By Sandra Helsel posted 11 May 2022

(HPCWire) IBM issued an extensive and detailed expansion of its Quantum Roadmap May 10 that calls for developing a new 1386-qubit processor – Kookaburra – built from modularly scaled chips, and delivering a 4,158-qubit POC system built using three connected Kookaburra processors by 2025. Kookaburra (Australian Kingfisher) is a new architecture that IBM says will “leverage three pillars: 1) robust and scalable quantum hardware; 2) cutting-edge quantum software to orchestrate and enable accessible and powerful quantum programs; and 3) a broad global ecosystem of quantum-ready organizations and communities.” IQT-News here summarizes the always-excellent John Russell and his  discussion of IBM’s expanded Quantum Roadmap.

The announcement was timed to coincide with the start of IBM’s Think 2022 conference.

IBM’s Diamond Sponsor Keynote May 10 at IQT-San Diego Quantum Enterprise by Joseph S. Broz – Vice President, Quantum Growth and Markets, also referenced IBM’s newly  expanded Quantum Roadmap.

The revised roadmap still includes delivery of previously-announced single-chip 433-qubit Osprey processor this year and 1121-qubit Condor processor next year, but introduces newly-architected processors intended for use in multi-chip modules, starting with a 133-qubit (Heron) processor in 2023, a 408-qubit processor (Crossbill) and 462-qubit processor (Flamingo) in 2024, and leading to Kookaburra in 2025. Besides hardware improvements, IBM discussed key software advances and introduced its broad concept of a quantum-centric supercomputer leveraging both classical and quantum technology.

Jay Gambetta, IBM Fellow and vice president, quantum computing, delivered the expanded IBM vision in a blog post:
“We aren’t just thinking about quantum computers, though. We’re trying to induce a paradigm shift in computing overall. For many years, CPU-centric supercomputers were society’s processing workhorse, with IBM serving as a key developer of these systems. In the last few years, we’ve seen the emergence of AI-centric supercomputers, where CPUs and GPUs work together in giant systems to tackle AI-heavy workloads. Now, IBM is ushering in the age of the quantum-centric supercomputer, where quantum resources — QPUs — will be woven together with CPUs and GPUs into a compute fabric. We think that the quantum-centric supercomputer will serve as an essential technology for those solving the toughest problems,” wrote Gambetta.

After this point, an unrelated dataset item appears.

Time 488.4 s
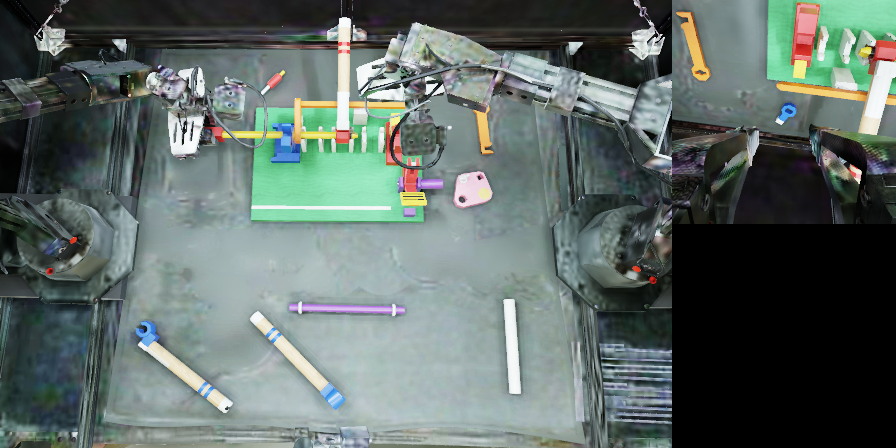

In keeping with its steady hardware advances, IBM says it will raise its Quantum Volume score (performance benchmark) from 256 to 1024 this year and also increase the highest CLOPS (circuit layer operations per second) from 2.9k to 10k, noting that faster processing should permit incorporation of more error mitigation measures. The QV benchmark, developed by IBM, has been used by others. For example, Quantinuum recently reported achieving a QV of 4096.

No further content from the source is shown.